Here's a link to the official press release and more information from the Education Trust, and here is a link to the Inside Higher Ed article about it by Doug Lederman, which is quoted from, below. A related Chronicle of Higher Education article by Peter Schmidt is here; subscription and registration are required to access it.
Kirwan and 18 other leaders of state college and university systems are unveiling a plan today aimed at doing just that. As part of “Access to Success,” a joint effort of the National Association of System Heads and the Education Trust, a nonprofit group that advocates for the “high academic achievement of all students at all levels,” the public college systems all have agreed to cut in half within eight years their own gaps in college-going and college graduation rates for low-income students and those from underrepresented minority groups.

The systems, a list of which appears at the bottom of this article, will begin publicly reporting uniform data on the rate at which low-income and minority students and other students in their states enroll in system institutions and the rates at which the low-income and minority students who enter the institutions earn degrees.

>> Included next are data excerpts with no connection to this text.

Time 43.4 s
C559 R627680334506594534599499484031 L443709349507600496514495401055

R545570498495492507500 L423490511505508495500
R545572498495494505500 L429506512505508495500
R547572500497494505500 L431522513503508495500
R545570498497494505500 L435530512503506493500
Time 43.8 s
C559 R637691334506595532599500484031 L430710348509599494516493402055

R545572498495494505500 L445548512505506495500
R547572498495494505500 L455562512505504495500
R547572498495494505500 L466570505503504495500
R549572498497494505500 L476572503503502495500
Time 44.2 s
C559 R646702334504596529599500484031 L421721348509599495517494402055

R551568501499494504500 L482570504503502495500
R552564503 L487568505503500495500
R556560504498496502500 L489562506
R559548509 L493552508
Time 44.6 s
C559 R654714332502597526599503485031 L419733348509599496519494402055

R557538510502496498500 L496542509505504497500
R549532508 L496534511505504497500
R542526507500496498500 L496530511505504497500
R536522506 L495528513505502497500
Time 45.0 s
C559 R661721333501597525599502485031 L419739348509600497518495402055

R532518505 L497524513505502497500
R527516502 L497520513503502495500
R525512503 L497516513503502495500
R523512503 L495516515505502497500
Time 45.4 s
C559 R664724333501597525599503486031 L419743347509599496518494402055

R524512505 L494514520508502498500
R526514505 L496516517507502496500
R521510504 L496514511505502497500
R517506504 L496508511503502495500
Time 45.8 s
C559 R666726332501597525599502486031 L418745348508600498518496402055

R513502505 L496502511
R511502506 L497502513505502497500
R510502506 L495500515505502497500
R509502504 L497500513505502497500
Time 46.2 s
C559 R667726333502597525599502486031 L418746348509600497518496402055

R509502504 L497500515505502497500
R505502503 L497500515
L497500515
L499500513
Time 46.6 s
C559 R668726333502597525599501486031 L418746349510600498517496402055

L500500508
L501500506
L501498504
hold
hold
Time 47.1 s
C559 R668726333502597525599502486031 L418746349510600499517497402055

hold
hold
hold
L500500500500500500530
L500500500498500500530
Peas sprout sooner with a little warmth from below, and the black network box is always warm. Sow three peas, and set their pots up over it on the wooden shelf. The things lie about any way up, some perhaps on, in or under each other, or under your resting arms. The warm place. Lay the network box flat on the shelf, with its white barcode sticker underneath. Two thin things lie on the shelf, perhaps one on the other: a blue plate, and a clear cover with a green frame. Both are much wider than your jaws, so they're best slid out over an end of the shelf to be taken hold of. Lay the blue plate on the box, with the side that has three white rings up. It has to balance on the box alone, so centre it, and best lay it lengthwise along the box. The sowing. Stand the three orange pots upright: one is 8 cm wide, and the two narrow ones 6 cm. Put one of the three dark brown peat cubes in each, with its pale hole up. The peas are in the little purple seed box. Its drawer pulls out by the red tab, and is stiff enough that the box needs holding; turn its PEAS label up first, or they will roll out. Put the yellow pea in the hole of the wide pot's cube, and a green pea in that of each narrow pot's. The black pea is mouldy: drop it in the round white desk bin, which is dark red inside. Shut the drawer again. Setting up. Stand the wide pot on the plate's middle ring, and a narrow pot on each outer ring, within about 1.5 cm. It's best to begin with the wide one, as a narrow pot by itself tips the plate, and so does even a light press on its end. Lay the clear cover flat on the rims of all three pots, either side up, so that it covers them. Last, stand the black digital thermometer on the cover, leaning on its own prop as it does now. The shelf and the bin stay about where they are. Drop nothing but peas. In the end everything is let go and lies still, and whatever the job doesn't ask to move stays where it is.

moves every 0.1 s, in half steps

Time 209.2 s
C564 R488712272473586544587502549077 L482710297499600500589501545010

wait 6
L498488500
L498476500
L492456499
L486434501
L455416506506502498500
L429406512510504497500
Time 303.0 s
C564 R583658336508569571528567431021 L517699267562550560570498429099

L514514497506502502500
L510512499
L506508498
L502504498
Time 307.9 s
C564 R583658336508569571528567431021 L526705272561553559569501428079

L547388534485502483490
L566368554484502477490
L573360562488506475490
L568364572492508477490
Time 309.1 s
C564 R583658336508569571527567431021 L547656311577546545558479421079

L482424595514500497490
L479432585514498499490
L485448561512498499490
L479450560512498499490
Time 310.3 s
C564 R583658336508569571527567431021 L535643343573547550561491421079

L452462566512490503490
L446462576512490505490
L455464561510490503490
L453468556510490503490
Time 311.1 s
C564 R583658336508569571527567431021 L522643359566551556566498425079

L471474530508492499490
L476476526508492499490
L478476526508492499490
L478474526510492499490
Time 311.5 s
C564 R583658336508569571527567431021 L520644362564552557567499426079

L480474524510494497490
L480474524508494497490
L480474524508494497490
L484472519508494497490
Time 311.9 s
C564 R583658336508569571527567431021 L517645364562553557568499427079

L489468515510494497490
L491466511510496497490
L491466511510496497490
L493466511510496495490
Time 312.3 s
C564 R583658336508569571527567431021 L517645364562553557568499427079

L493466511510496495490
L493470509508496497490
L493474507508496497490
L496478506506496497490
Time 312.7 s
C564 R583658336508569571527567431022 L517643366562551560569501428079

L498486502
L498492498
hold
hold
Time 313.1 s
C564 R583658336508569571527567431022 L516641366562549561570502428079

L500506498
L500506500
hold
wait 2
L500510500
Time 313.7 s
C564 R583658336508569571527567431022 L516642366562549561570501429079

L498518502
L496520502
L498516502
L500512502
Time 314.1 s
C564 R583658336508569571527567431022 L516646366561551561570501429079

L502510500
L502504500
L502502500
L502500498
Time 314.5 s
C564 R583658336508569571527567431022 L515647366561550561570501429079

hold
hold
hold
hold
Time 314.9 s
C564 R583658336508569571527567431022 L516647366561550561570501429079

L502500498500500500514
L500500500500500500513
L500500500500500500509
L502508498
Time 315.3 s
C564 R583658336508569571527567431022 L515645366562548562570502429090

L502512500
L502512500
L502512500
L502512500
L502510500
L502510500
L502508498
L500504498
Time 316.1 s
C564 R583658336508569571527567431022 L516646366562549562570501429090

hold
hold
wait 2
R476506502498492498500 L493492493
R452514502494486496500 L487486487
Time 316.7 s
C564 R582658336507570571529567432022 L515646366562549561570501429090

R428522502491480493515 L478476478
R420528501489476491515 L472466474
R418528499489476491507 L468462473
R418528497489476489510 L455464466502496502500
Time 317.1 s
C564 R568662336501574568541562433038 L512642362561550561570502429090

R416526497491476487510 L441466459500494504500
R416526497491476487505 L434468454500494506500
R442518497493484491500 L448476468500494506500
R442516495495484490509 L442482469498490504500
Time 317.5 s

At least some of that data, particularly the college-going and graduation rates by income level, have not traditionally been reported before.

Each university system will craft its own plan to cut its gaps in half by 2015, and officials from the 19 systems – which as a group educate about 2 million students, about 12 percent of the nation’s total and about a third of all low-income and minority undergraduates at four-year colleges — will work together to share ideas about and attack some of the underlying issues that affect all of them: managing costs so that colleges have more funds to spend on things that directly help students succeed, with the help of Jane Wellman and the Delta Project on Postsecondary Costs; redesigning and improving introductory and remedial courses that can knock students off the track, aided by the National Center for Academic Transformation; aligning high school and college curriculums so more students are prepared to enter higher education, building on the work of the American Diploma Project; and bolstering need-based financial aid. The collaborative work will be conducted under the aegis of the system heads’ group and Education Trust, with analysis by their staffs, and will be financed by the Lumina and Gates Foundations.

The collective nature of the new effort, and the fact that the university systems will be laying out their records and committing to clearcut goals in a set period of time, are what distinguish it from previous ones, leaders of the initiative say.